Databricks Certified Associate Developer for Apache Spark — Question 25
Which of the following code blocks returns a new DataFrame with a new column employeesPerSqft that is the quotient of column numberOfEmployees and column sqft, both of which are from DataFrame storesDF? Note that column employeesPerSqft is not in the original DataFrame storesDF.
Answer options
- A. storesDF.withColumn("employeesPerSqft", col("numberOfEmployees") / col("sqft"))
- B. storesDF.withColumn("employeesPerSqft", "numberOfEmployees" / "sqft")
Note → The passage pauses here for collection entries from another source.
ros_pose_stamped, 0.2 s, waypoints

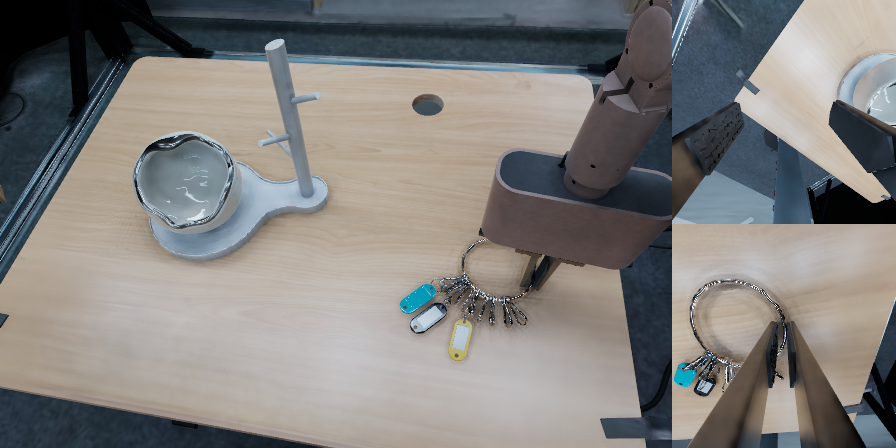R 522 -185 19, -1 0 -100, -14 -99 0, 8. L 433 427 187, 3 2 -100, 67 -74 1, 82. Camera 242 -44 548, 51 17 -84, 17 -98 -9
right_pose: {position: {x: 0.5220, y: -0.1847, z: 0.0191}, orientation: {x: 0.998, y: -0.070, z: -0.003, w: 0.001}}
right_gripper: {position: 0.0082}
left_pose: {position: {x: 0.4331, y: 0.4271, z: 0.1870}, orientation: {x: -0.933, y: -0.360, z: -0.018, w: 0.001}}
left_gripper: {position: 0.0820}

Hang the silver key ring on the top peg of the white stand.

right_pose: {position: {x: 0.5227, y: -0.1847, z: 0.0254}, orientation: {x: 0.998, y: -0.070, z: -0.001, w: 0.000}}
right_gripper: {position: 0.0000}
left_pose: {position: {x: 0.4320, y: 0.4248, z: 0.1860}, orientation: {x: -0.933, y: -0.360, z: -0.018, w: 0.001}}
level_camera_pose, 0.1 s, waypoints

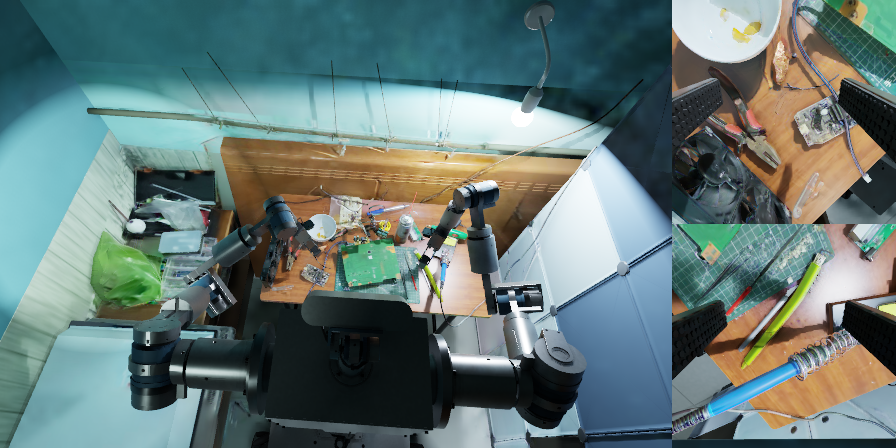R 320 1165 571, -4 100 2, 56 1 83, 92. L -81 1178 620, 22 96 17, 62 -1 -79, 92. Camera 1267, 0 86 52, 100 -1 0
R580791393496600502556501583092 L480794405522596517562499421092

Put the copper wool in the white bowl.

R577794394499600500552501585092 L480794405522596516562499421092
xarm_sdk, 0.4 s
- C. storesDF.select("employeesPerSqft", "numberOfEmployees" / "sqft")
- D. storesDF.select("employeesPerSqft", col("numberOfEmployees") / col("sqft"))
- E. storesDF.withColumn(col("employeesPerSqft"), col("numberOfEmployees") / col("sqft"))
Correct answer: A
Explanation
The correct answer is A because it uses the withColumn method correctly to create a new column employeesPerSqft by dividing the values in numberOfEmployees by sqft. Option B is incorrect because it uses string literals instead of column references. Options C and D do not use the withColumn method and thus are not used for adding new columns. Option E is also incorrect because it improperly uses col() for the new column name.